Jamal Addison was in the middle of the front row. His eyes and Titus’s found each other’s for a brief moment. Titus didn’t like what he saw there. Jamal had the eyes of a man who was resigned to his fate. A man who was willing, who expected, to have to withstand unimaginable agony.
He had the eyes of a martyr.
Titus had seen those eyes before.
“Stop! Stop right now! You don’t have a permit! The Sons of the Confederacy have been allotted this time to march—”
“Fuck a permit!” someone yelled.
“We won’t be replaced! We won’t be forgotten!”
The refrain rose up behind Titus like a battle cry. He didn’t have to turn his head to see it was coming from the Confederate apologists behind him.
“Stop now, y’all!” Davy said. He and Steve had joined Titus in the middle of the road. Titus saw Caldwell and his men get in front of Ricky and his boys. They were trying to keep some of the men in gray from breaking formation and rushing the counterprotesters.
“Caldwell, try and turn them toward the green!” Titus yelled into his radio.
“Will do,” Caldwell said.
“Jamal, stop this!” Titus yelled.
Jamal looked at him, but he only sang louder.
“Fucking niggers!” someone from the Confederate group screamed. Titus felt the scream as much as he heard it. It was full of a wild idiot rage, the howl of an animal caught in a trap of its own making.
A brown beer bottle sailed through the air.
It shattered near Jamal’s feet, shards exploding upward and outward like razor-sharp butterflies.
Goddamn it, Titus thought.
About twenty people from the counterprotesters broke free and rushed past him, Davy, and Steve. Caldwell’s deputies met them, and for a moment they were able to hold them back, but that moment passed into the river of time and then some of Ricky’s boys were pushing forward and now the fists were flying and now the rage and anger and fear had burst like an aneurysm and Titus was yelling into his radio for everyone to concentrate on the altercation and he was telling Steve and Davy to push the remaining counterprotesters back. Folks on the green were running and Titus could hear children crying, long mournful wails that cut through the air like needles into flesh.
It was then he heard the truck.
Its snarl superseded all the howls and the screams and the sad pathetic battle cries. Its engine was a dragon announcing his arrival, presaging the cataclysm he was about to bring forth.
Titus saw the counterprotesters begin to scatter. They ran up on the sidewalks or headed for the courthouse green. A few of the older ones, like Reverend Wilkes, weren’t moving quite fast enough to escape the truck bearing down on them.
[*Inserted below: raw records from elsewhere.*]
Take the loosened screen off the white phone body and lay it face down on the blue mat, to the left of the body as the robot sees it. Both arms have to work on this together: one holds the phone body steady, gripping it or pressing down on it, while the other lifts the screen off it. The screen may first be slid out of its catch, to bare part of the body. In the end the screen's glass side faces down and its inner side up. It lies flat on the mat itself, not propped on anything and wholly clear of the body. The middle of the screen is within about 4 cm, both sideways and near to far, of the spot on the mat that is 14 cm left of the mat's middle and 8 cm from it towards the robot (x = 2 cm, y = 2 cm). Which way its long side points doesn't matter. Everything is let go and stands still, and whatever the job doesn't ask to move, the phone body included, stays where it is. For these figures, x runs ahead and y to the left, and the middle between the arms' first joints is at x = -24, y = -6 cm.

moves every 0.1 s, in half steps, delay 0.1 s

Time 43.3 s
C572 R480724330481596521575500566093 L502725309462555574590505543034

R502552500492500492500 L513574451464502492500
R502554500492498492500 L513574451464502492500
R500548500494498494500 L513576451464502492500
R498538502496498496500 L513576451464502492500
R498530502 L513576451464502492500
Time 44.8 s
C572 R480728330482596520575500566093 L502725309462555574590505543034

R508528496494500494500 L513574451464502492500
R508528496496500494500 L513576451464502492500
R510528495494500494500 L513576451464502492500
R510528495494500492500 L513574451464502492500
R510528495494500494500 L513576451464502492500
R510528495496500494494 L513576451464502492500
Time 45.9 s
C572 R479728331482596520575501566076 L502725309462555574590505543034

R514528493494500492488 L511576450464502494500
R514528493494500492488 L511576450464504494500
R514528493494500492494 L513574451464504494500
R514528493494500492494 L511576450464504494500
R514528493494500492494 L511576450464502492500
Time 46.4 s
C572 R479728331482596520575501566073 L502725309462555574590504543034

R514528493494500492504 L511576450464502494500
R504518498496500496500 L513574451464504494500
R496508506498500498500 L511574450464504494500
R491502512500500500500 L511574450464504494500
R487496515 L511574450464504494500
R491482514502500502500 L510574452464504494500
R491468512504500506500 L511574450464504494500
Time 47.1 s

Titus watched as the reverend’s body flew up in the air, his arms waving to and fro. Another body joined him, twisting and turning like a piece of paper caught in the wind. As the crowd scattered, Titus could see the truck fully now. It was a red and white box truck. The Cunningham Flag Factory logo was painted on the hood.
Titus looked to his left and his right.
Steve and Davy were gone.
He could see movement out of the corner of his eye. He realized they had joined the crowd running for the hills. Caldwell and his men had succeeded in turning most of the Confederates, but a few people were still in the street from both sides of the conflict.
Titus’s mind was working at millions of miles per hour. His synapses were firing like firecrackers. He saw the driver of the truck staring at him through the windshield, his teeth bared.
Titus drew his gun.
He was standing in the middle of the street like some Old West gunslinger having a showdown with five thousand pounds of steel and fire.
Suddenly Carla was there by his side, with her gun drawn.
Titus aimed at the windshield.
“Get the tires!” Titus yelled.
Carla dropped to one knee.
The driver of the truck pressed on the gas and the truck went from a snarl to a monstrous roar. Behind him Titus heard voices calling out to God, to Jesus, to whatever deities may be lending an ear.